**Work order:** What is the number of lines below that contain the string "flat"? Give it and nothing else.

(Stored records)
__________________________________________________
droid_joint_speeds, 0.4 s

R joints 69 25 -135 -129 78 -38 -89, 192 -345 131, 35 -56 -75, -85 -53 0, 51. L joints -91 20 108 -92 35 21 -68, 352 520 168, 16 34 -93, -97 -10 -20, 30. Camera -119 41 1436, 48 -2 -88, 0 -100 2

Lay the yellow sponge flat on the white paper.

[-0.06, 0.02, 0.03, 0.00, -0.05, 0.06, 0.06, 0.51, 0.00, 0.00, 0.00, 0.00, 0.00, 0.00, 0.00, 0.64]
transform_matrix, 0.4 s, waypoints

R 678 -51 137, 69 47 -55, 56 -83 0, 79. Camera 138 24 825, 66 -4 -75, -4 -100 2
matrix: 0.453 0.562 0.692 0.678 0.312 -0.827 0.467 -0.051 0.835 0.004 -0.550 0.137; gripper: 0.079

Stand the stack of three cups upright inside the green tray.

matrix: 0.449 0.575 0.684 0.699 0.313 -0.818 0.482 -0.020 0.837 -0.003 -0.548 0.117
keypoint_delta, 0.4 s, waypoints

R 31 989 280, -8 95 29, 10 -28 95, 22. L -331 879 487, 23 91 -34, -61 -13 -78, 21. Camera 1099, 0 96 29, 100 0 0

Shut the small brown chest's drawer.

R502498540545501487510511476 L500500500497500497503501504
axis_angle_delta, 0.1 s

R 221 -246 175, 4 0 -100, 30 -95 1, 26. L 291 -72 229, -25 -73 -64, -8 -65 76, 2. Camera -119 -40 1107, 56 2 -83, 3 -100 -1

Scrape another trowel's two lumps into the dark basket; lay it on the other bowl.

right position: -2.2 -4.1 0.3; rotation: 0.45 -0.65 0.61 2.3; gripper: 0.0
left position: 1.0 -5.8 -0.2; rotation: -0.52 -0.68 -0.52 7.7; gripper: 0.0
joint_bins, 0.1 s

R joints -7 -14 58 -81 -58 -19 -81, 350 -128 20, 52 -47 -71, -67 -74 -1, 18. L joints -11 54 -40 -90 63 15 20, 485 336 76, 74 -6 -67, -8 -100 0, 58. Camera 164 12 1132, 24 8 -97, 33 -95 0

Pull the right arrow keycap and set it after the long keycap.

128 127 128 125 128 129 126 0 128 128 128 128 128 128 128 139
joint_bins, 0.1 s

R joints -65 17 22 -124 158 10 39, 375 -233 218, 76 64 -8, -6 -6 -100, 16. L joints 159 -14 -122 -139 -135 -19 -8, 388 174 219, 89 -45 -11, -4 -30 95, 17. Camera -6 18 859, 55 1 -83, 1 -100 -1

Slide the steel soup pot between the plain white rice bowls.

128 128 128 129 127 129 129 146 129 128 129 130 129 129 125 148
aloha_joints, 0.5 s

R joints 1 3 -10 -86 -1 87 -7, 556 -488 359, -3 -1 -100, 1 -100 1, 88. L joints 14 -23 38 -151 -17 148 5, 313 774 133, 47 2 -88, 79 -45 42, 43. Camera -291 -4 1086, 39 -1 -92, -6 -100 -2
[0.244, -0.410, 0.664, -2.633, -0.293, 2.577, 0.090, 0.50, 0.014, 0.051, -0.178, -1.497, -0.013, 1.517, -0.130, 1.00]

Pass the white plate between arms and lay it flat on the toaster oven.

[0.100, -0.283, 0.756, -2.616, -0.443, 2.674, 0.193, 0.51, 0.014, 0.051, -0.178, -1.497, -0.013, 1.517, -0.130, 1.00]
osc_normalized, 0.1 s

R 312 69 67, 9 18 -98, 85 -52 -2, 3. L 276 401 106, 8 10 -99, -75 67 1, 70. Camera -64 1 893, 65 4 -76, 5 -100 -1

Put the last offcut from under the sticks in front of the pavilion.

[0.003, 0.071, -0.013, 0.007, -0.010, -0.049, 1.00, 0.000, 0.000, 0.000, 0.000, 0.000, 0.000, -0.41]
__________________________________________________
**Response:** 2